Will Price started Hermes while in 10th grade at boarding school and released it the following year. Hermes became very widely used by a large number of Macintosh BBS systems due to several factors including multi-line support and ease of use. Early in the development of Hermes, Will Price contacted Wayne Bell the author of WWIV BBS for MS-DOS for permission to use the "look and feel" of WWIV in Hermes without actually using any of the source code. Wayne gave the go ahead which meant that Will was able to use a best of breed text based interface for users while building an easy to use management interface on top of that for Macintosh-based Sysops. This factor gave Hermes a very familiar feel to most of the popular BBSs that existed on the PC side of the world while providing a Macintosh GUI management interface which was unique for the time in the BBS world.
Hermes also featured an application programming interface (API) for external application developers to extend the system. Hundreds of "externals" were written for Hermes providing extended functionality, games, sysop management tools, etc., and Olympus also served as a central location to download externals.
Hermes was written in Lightspeed Pascal, an early development environment for Macintosh. Over the course of its first few years, Hermes customers included thousands of sysops.
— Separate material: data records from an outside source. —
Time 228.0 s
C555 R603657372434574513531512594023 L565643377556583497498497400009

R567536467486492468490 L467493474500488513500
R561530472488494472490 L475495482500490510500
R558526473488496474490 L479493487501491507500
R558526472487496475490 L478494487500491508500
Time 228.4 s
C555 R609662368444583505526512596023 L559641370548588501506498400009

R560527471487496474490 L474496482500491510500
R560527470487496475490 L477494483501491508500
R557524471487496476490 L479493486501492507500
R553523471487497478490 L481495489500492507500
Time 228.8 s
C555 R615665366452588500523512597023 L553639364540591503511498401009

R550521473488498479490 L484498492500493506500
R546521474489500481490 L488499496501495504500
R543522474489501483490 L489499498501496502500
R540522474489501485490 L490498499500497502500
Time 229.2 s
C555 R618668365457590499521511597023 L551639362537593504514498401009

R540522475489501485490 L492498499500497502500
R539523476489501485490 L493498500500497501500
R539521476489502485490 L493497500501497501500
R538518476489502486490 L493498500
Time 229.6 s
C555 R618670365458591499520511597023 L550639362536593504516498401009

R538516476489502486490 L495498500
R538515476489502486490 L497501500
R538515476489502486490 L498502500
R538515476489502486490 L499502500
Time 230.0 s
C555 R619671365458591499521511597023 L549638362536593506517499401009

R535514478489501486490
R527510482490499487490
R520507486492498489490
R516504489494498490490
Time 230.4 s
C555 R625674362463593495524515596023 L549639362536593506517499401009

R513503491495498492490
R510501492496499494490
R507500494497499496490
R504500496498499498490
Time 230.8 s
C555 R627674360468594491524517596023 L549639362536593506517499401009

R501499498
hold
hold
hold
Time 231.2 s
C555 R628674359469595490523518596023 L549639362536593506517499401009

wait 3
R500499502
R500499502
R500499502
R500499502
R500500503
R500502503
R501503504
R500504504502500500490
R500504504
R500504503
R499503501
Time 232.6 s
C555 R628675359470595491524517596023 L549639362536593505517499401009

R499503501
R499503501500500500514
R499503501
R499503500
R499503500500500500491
Many customers from teenagers running BBSs in a bedroom to companies to governments would use Hermes. Will Price copied and framed a check from the CIA purchasing Hermes. He has no idea what their intent was in using Hermes. Hermes became the flag bearer of the Macintosh side of the BBS community as the sister product to WWIV.
In 1991, Will Price sold the Hermes rights and code to Lloyd Woodall, one of the more active sysops of a Hermes BBS who believed that his son could continue the development of Hermes. Will Price wanted to move on and create a next generation BBS system with a dynamic graphical user interface no longer based on simple text. Will Price and Mark Weaver, one of the authors of another piece of software called NovaLink, joined forces to create that system, but the development was simply too great a task. The vision of MDX, the successor to Hermes, as it was called internally, was similar to that of the web and Java, but 2 college students just could not complete that task in a reasonable time frame before the web came into being. The technology developed as part of that effort eventually became a piece of software called MacIntercomm acquired by New World Computing as Macintosh communications software for connecting to BBS systems. No technology from Hermes was carried over into the new company.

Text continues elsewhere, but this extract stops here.